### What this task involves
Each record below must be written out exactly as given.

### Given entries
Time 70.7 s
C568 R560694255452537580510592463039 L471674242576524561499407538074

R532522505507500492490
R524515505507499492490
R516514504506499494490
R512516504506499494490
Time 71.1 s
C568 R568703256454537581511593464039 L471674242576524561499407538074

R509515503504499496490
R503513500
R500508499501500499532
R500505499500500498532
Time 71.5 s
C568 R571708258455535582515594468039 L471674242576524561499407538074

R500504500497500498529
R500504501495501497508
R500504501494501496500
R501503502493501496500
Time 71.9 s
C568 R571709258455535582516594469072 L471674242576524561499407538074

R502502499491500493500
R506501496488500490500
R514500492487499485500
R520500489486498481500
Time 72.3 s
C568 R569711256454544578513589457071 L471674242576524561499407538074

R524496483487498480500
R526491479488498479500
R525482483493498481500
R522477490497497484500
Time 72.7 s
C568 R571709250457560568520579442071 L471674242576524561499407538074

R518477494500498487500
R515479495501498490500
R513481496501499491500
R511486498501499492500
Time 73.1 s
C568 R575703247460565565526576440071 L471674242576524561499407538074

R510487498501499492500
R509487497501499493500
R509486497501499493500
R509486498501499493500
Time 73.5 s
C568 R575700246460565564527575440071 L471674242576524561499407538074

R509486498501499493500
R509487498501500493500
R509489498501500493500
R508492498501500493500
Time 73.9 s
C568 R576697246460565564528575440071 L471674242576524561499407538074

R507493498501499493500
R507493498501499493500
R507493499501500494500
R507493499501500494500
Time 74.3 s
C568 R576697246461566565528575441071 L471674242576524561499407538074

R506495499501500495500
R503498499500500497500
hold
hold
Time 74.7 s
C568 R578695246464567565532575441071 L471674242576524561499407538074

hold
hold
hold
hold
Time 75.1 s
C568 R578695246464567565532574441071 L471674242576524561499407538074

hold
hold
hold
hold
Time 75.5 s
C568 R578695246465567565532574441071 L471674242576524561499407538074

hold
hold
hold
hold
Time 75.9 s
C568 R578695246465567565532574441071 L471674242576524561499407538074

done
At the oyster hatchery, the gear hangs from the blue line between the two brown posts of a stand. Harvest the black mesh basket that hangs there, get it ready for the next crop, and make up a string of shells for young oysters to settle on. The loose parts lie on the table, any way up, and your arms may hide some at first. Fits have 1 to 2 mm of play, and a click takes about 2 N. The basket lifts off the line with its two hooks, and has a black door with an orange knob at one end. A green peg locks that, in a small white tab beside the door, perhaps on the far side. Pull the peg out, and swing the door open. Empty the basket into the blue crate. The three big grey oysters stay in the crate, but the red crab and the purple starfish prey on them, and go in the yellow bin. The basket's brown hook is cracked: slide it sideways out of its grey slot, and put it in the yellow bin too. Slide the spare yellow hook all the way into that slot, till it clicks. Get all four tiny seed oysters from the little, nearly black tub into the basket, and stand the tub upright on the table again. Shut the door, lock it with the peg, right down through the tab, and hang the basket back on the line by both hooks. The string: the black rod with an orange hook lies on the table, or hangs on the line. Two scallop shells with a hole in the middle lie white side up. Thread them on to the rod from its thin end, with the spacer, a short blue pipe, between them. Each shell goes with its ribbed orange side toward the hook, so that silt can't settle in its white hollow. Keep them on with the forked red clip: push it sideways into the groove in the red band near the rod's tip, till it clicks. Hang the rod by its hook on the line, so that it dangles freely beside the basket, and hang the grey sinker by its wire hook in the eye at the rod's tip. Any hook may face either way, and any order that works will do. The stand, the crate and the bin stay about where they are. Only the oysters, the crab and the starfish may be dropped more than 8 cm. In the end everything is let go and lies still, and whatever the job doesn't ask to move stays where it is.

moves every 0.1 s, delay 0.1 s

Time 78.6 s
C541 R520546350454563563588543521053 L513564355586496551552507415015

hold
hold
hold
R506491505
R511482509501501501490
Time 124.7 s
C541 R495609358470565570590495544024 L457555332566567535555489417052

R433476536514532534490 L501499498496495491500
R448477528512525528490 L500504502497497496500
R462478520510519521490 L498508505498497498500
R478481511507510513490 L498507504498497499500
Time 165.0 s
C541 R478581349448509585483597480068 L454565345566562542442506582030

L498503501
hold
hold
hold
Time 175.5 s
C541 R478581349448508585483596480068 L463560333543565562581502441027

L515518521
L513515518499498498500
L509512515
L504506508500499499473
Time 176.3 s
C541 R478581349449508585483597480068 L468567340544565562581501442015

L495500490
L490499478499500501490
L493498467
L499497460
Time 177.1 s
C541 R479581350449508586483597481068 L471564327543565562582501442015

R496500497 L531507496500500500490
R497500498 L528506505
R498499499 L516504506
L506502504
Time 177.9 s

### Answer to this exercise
Time 70.7 s
C568 R560694255452537580510592463039 L471674242576524561499407538074

R532522505507500492490
R524515505507499492490
R516514504506499494490
R512516504506499494490
Time 71.1 s
C568 R568703256454537581511593464039 L471674242576524561499407538074

R509515503504499496490
R503513500
R500508499501500499532
R500505499500500498532
Time 71.5 s
C568 R571708258455535582515594468039 L471674242576524561499407538074

R500504500497500498529
R500504501495501497508
R500504501494501496500
R501503502493501496500
Time 71.9 s
C568 R571709258455535582516594469072 L471674242576524561499407538074

R502502499491500493500
R506501496488500490500
R514500492487499485500
R520500489486498481500
Time 72.3 s
C568 R569711256454544578513589457071 L471674242576524561499407538074

R524496483487498480500
R526491479488498479500
R525482483493498481500
R522477490497497484500
Time 72.7 s
C568 R571709250457560568520579442071 L471674242576524561499407538074

R518477494500498487500
R515479495501498490500
R513481496501499491500
R511486498501499492500
Time 73.1 s
C568 R575703247460565565526576440071 L471674242576524561499407538074

R510487498501499492500
R509487497501499493500
R509486497501499493500
R509486498501499493500
Time 73.5 s
C568 R575700246460565564527575440071 L471674242576524561499407538074

R509486498501499493500
R509487498501500493500
R509489498501500493500
R508492498501500493500
Time 73.9 s
C568 R576697246460565564528575440071 L471674242576524561499407538074

R507493498501499493500
R507493498501499493500
R507493499501500494500
R507493499501500494500
Time 74.3 s
C568 R576697246461566565528575441071 L471674242576524561499407538074

R506495499501500495500
R503498499500500497500
hold
hold
Time 74.7 s
C568 R578695246464567565532575441071 L471674242576524561499407538074

hold
hold
hold
hold
Time 75.1 s
C568 R578695246464567565532574441071 L471674242576524561499407538074

hold
hold
hold
hold
Time 75.5 s
C568 R578695246465567565532574441071 L471674242576524561499407538074

hold
hold
hold
hold
Time 75.9 s
C568 R578695246465567565532574441071 L471674242576524561499407538074

done
At the oyster hatchery, the gear hangs from the blue line between the two brown posts of a stand. Harvest the black mesh basket that hangs there, get it ready for the next crop, and make up a string of shells for young oysters to settle on. The loose parts lie on the table, any way up, and your arms may hide some at first. Fits have 1 to 2 mm of play, and a click takes about 2 N. The basket lifts off the line with its two hooks, and has a black door with an orange knob at one end. A green peg locks that, in a small white tab beside the door, perhaps on the far side. Pull the peg out, and swing the door open. Empty the basket into the blue crate. The three big grey oysters stay in the crate, but the red crab and the purple starfish prey on them, and go in the yellow bin. The basket's brown hook is cracked: slide it sideways out of its grey slot, and put it in the yellow bin too. Slide the spare yellow hook all the way into that slot, till it clicks. Get all four tiny seed oysters from the little, nearly black tub into the basket, and stand the tub upright on the table again. Shut the door, lock it with the peg, right down through the tab, and hang the basket back on the line by both hooks. The string: the black rod with an orange hook lies on the table, or hangs on the line. Two scallop shells with a hole in the middle lie white side up. Thread them on to the rod from its thin end, with the spacer, a short blue pipe, between them. Each shell goes with its ribbed orange side toward the hook, so that silt can't settle in its white hollow. Keep them on with the forked red clip: push it sideways into the groove in the red band near the rod's tip, till it clicks. Hang the rod by its hook on the line, so that it dangles freely beside the basket, and hang the grey sinker by its wire hook in the eye at the rod's tip. Any hook may face either way, and any order that works will do. The stand, the crate and the bin stay about where they are. Only the oysters, the crab and the starfish may be dropped more than 8 cm. In the end everything is let go and lies still, and whatever the job doesn't ask to move stays where it is.

moves every 0.1 s, delay 0.1 s

Time 78.6 s
C541 R520546350454563563588543521053 L513564355586496551552507415015

hold
hold
hold
R506491505
R511482509501501501490
Time 124.7 s
C541 R495609358470565570590495544024 L457555332566567535555489417052

R433476536514532534490 L501499498496495491500
R448477528512525528490 L500504502497497496500
R462478520510519521490 L498508505498497498500
R478481511507510513490 L498507504498497499500
Time 165.0 s
C541 R478581349448509585483597480068 L454565345566562542442506582030

L498503501
hold
hold
hold
Time 175.5 s
C541 R478581349448508585483596480068 L463560333543565562581502441027

L515518521
L513515518499498498500
L509512515
L504506508500499499473
Time 176.3 s
C541 R478581349449508585483597480068 L468567340544565562581501442015

L495500490
L490499478499500501490
L493498467
L499497460
Time 177.1 s
C541 R479581350449508586483597481068 L471564327543565562582501442015

R496500497 L531507496500500500490
R497500498 L528506505
R498499499 L516504506
L506502504
Time 177.9 s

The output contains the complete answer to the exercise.